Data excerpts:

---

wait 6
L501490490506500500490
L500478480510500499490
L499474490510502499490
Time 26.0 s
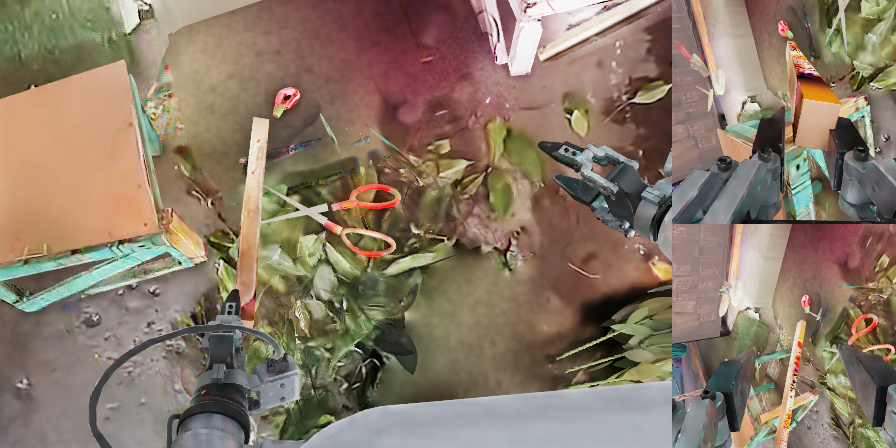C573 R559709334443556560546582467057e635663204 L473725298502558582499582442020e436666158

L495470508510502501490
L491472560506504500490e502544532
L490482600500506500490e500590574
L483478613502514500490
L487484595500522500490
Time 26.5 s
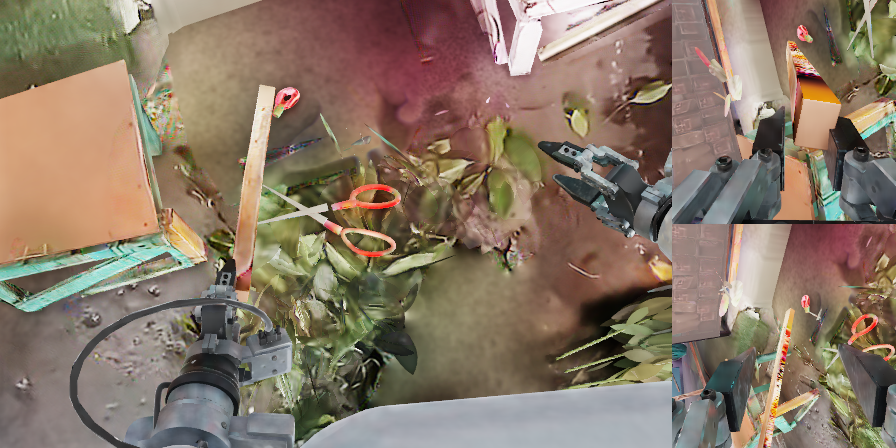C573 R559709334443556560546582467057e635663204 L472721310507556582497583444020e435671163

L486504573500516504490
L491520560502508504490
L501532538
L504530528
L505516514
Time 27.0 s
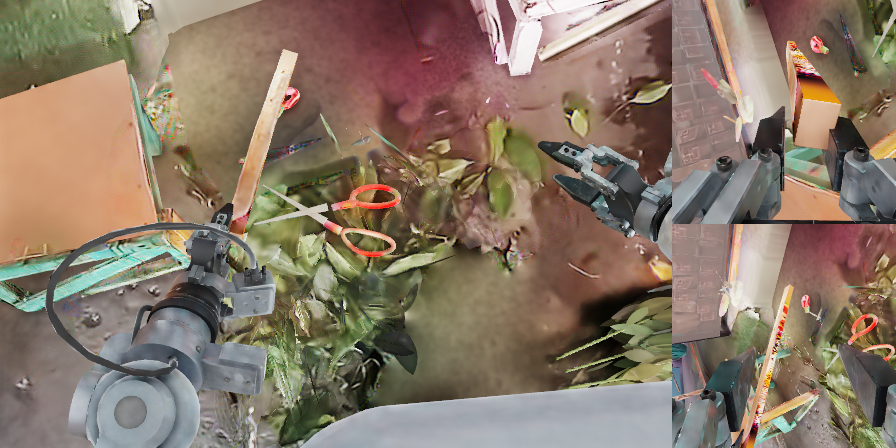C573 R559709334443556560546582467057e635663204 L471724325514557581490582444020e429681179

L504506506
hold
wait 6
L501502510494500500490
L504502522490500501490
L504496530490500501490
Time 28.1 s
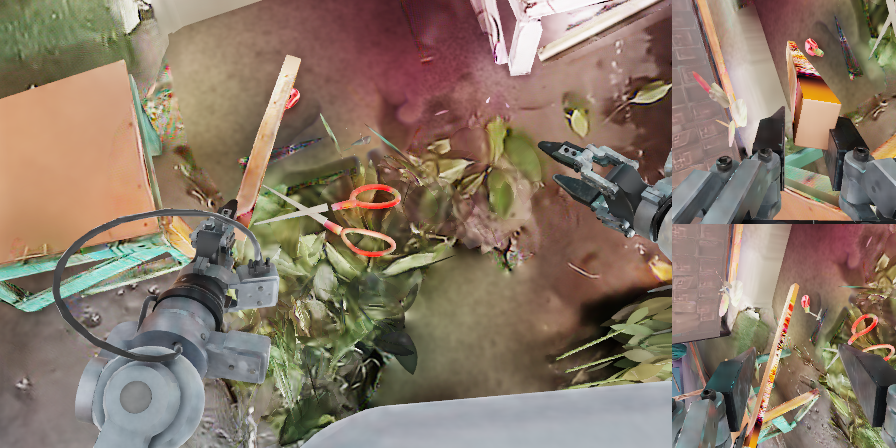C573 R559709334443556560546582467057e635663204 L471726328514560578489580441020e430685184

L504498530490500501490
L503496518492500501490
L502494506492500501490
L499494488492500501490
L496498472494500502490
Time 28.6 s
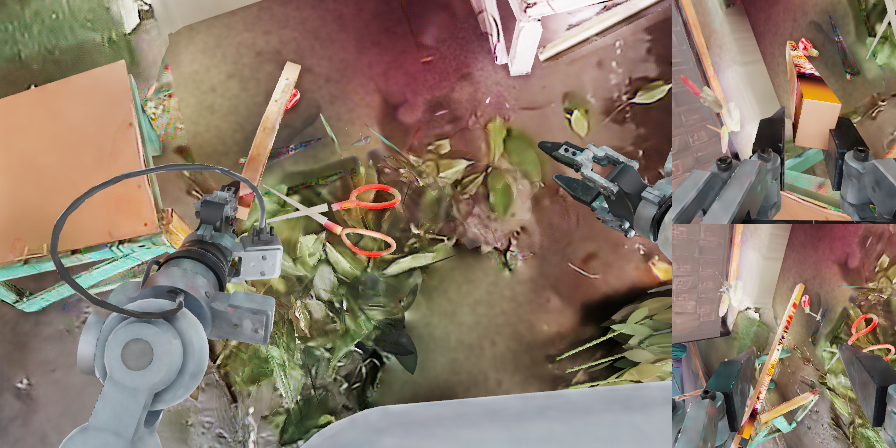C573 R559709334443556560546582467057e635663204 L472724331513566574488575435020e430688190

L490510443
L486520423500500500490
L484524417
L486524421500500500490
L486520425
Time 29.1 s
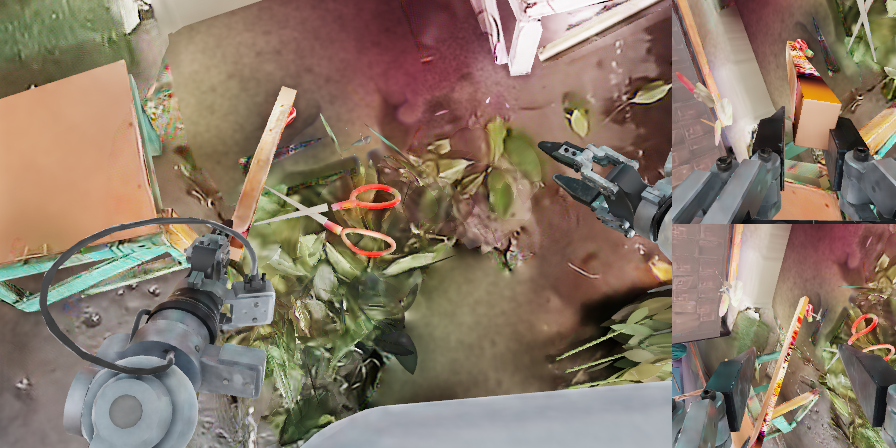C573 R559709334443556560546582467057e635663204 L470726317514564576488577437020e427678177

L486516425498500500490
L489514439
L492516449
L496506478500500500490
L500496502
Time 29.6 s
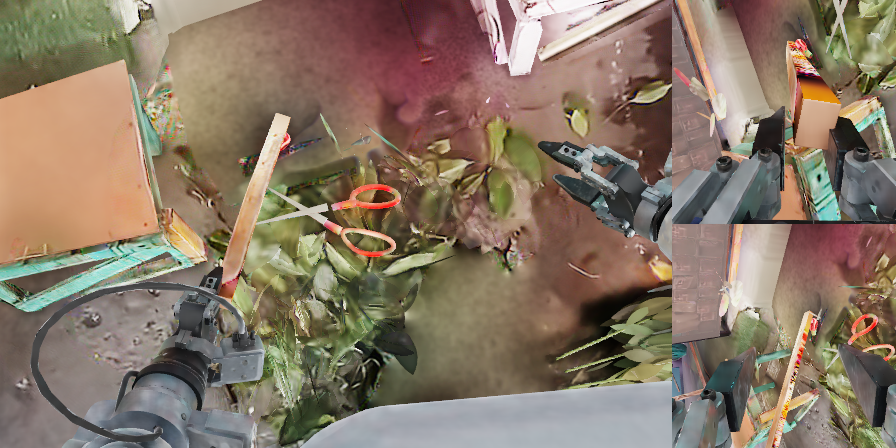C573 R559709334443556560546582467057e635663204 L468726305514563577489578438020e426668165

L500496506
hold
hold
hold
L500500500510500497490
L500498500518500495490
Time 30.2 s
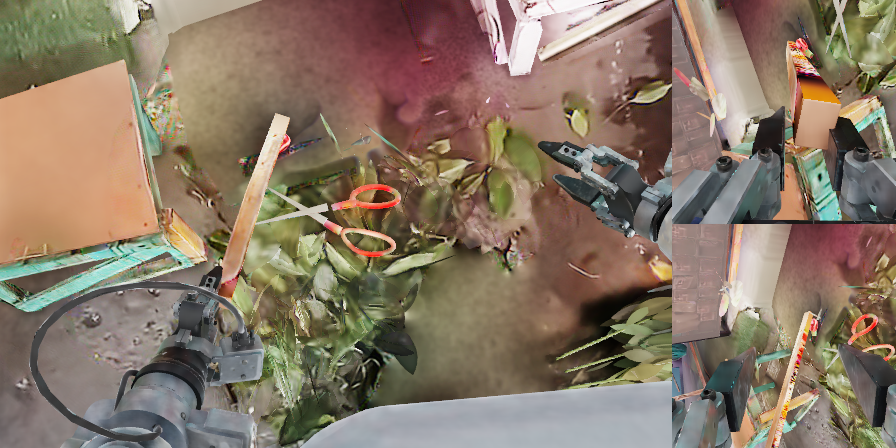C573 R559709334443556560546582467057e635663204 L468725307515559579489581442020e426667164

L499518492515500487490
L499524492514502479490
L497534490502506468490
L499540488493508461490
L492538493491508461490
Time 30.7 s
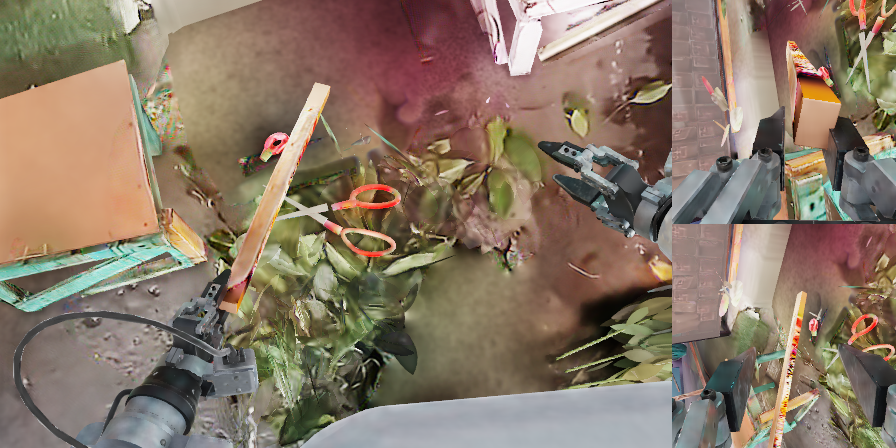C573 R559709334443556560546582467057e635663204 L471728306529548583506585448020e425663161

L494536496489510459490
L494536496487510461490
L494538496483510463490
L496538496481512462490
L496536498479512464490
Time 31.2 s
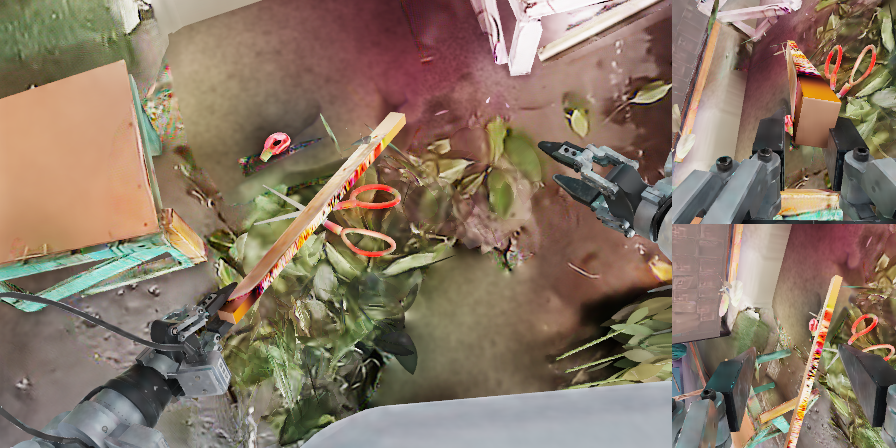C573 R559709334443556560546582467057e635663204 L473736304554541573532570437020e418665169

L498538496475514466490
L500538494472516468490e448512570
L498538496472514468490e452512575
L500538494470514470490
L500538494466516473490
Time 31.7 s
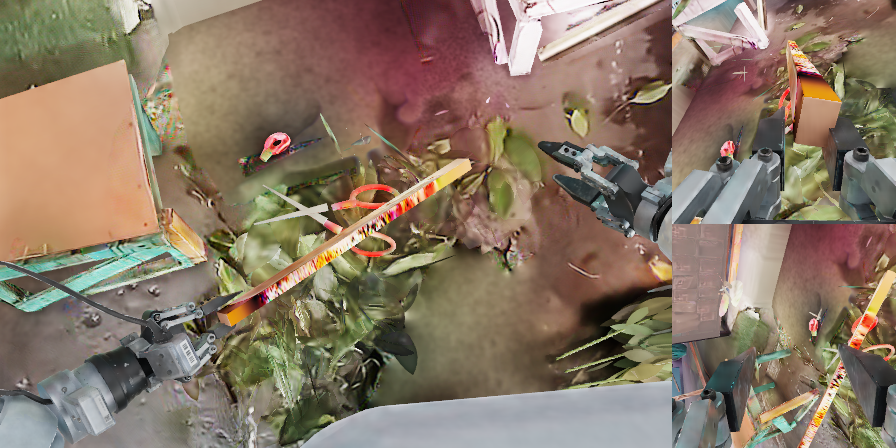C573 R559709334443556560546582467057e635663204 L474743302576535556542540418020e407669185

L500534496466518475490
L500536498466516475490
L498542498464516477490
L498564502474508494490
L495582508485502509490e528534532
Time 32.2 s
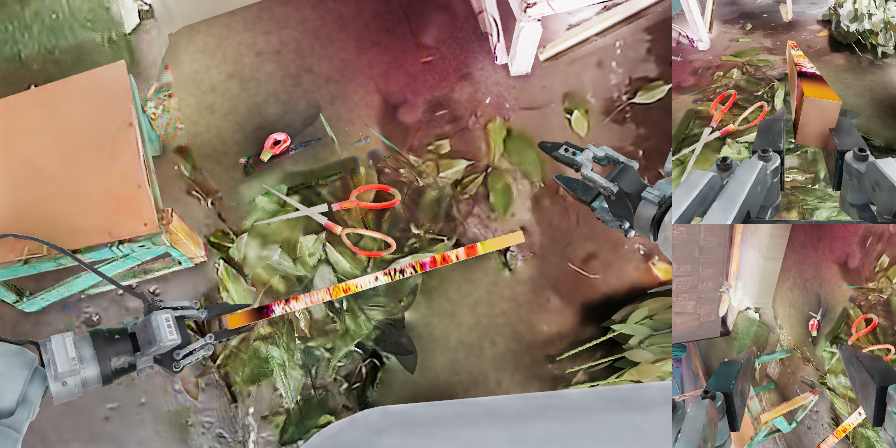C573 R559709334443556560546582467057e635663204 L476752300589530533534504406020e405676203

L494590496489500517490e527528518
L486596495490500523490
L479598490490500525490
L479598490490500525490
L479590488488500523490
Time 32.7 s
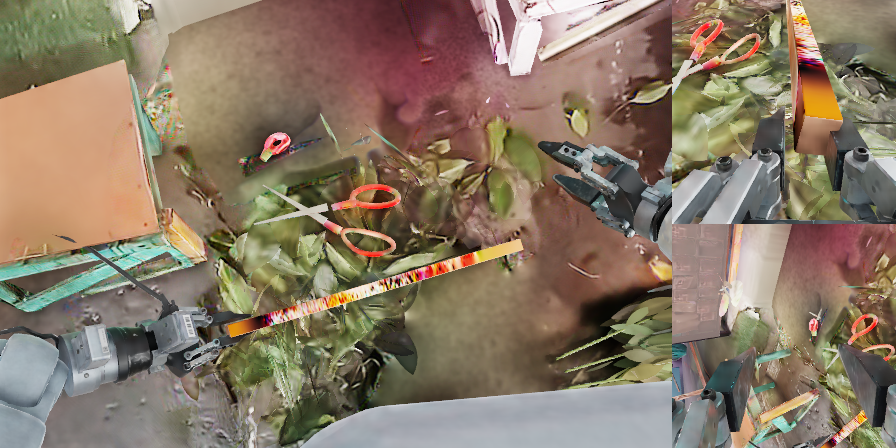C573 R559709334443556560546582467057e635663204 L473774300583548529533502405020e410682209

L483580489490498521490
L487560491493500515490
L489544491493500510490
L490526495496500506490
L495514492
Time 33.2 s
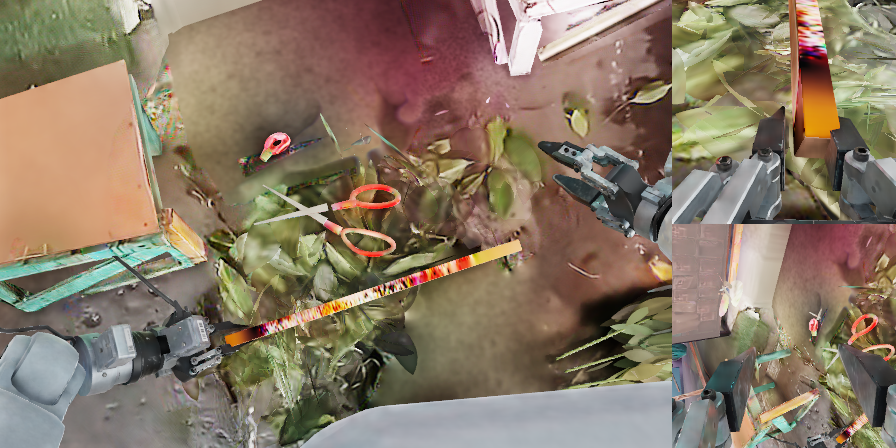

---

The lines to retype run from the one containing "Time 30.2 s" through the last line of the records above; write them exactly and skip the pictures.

Time 30.2 s
C573 R559709334443556560546582467057e635663204 L468725307515559579489581442020e426667164

L499518492515500487490
L499524492514502479490
L497534490502506468490
L499540488493508461490
L492538493491508461490
Time 30.7 s
C573 R559709334443556560546582467057e635663204 L471728306529548583506585448020e425663161

L494536496489510459490
L494536496487510461490
L494538496483510463490
L496538496481512462490
L496536498479512464490
Time 31.2 s
C573 R559709334443556560546582467057e635663204 L473736304554541573532570437020e418665169

L498538496475514466490
L500538494472516468490e448512570
L498538496472514468490e452512575
L500538494470514470490
L500538494466516473490
Time 31.7 s
C573 R559709334443556560546582467057e635663204 L474743302576535556542540418020e407669185

L500534496466518475490
L500536498466516475490
L498542498464516477490
L498564502474508494490
L495582508485502509490e528534532
Time 32.2 s
C573 R559709334443556560546582467057e635663204 L476752300589530533534504406020e405676203

L494590496489500517490e527528518
L486596495490500523490
L479598490490500525490
L479598490490500525490
L479590488488500523490
Time 32.7 s
C573 R559709334443556560546582467057e635663204 L473774300583548529533502405020e410682209

L483580489490498521490
L487560491493500515490
L489544491493500510490
L490526495496500506490
L495514492
Time 33.2 s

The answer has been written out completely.